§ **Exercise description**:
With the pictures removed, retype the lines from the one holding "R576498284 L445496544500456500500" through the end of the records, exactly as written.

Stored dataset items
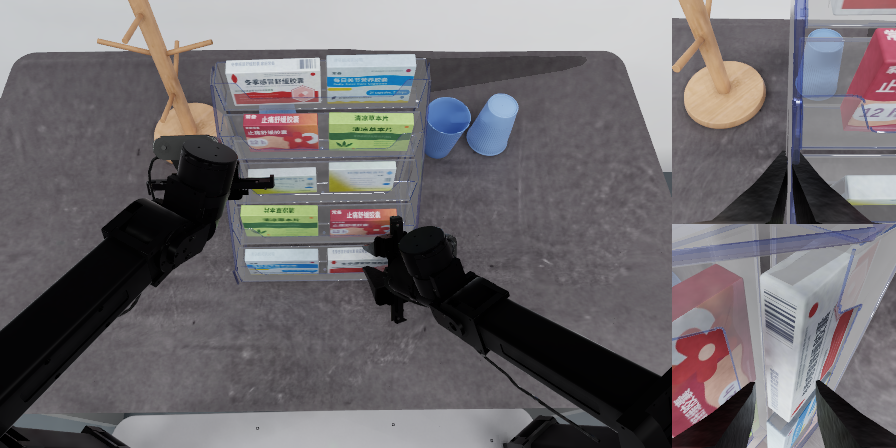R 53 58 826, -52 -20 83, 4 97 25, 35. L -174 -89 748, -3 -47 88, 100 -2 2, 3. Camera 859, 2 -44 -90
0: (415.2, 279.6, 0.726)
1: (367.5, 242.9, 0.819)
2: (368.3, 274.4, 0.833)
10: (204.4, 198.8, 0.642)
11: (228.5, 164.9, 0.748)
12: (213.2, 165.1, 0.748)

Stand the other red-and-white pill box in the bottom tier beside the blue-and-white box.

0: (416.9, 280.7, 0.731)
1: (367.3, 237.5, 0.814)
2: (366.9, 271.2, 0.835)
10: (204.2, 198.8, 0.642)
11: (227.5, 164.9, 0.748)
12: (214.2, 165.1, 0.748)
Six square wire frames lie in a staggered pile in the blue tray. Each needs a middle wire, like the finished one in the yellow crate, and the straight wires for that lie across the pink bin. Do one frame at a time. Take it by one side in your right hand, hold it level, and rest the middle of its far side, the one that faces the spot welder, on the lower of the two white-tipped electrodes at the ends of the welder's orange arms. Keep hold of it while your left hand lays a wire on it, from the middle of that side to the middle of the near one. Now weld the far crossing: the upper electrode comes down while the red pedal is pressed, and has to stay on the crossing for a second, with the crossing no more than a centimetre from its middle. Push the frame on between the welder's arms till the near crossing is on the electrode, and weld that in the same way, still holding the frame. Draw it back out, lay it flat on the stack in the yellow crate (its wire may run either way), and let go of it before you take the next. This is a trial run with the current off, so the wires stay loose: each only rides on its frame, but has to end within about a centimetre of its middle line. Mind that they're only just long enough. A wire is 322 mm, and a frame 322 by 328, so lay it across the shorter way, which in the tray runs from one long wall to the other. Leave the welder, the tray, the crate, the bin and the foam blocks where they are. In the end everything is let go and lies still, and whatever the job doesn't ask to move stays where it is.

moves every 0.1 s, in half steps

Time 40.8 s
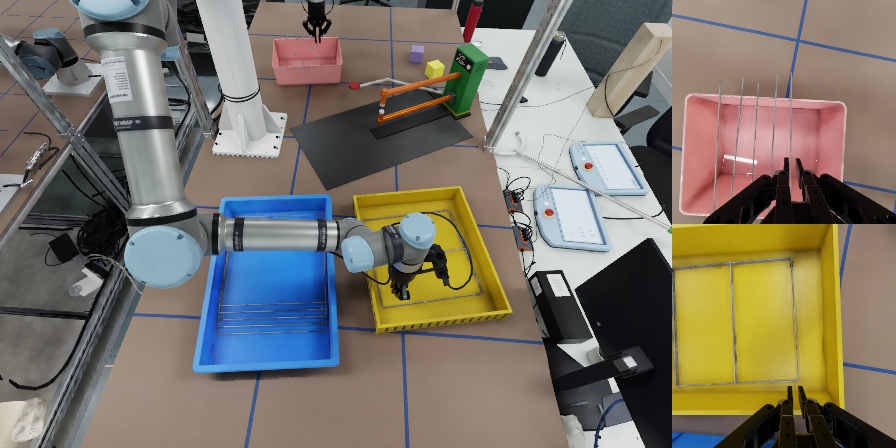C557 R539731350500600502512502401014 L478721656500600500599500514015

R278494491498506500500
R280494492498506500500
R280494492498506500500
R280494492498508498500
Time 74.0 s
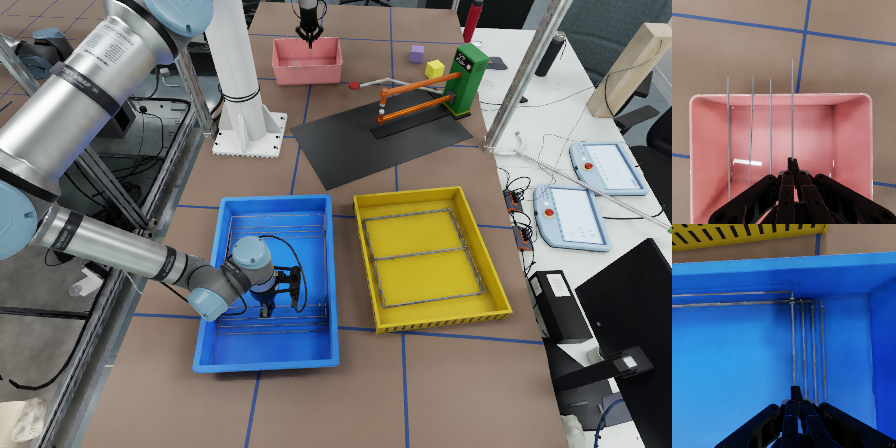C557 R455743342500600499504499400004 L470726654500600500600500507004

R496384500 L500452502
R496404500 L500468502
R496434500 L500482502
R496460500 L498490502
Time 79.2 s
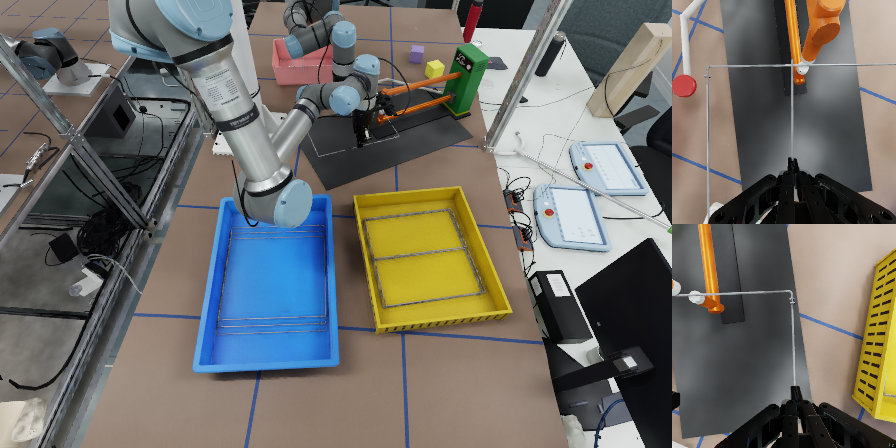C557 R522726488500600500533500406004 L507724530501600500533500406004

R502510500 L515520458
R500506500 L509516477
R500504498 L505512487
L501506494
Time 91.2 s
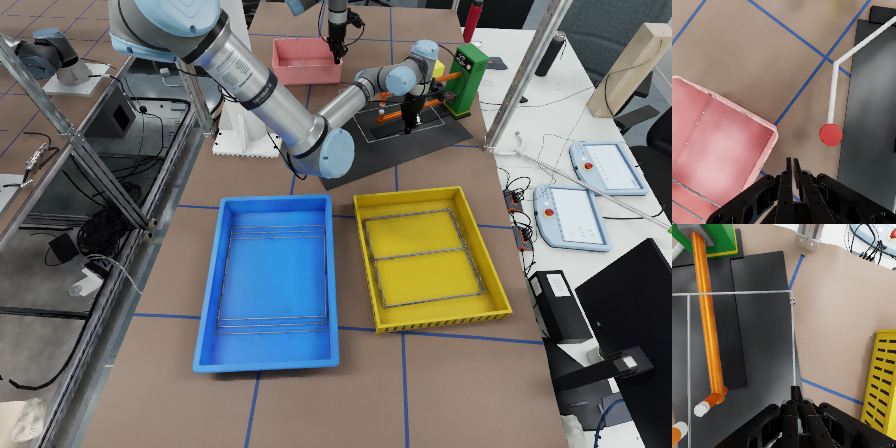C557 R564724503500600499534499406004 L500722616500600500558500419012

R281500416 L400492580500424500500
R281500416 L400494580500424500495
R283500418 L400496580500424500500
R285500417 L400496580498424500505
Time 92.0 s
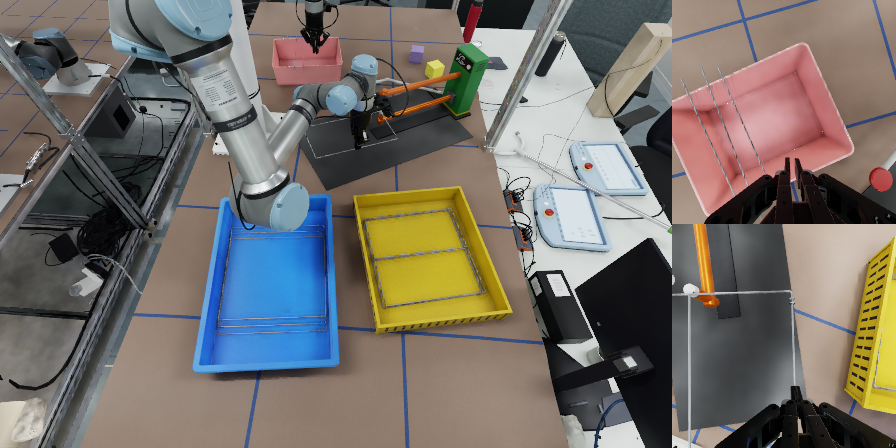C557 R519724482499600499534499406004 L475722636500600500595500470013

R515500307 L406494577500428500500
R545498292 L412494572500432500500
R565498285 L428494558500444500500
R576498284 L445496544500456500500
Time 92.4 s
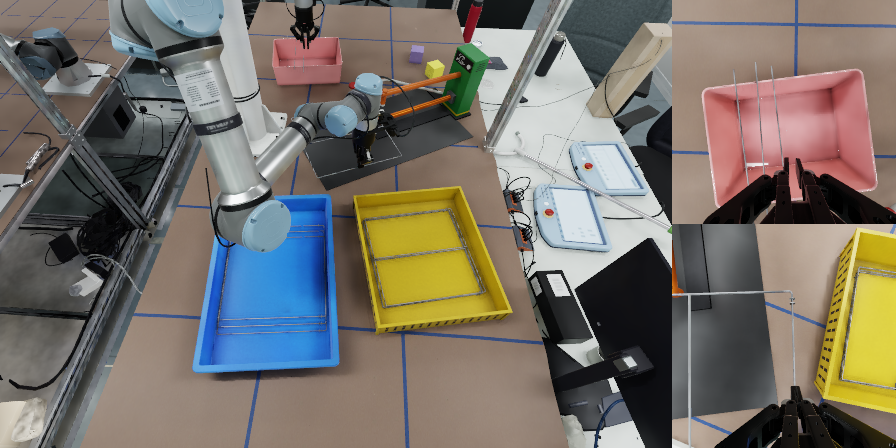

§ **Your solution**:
R576498284 L445496544500456500500
Time 92.4 s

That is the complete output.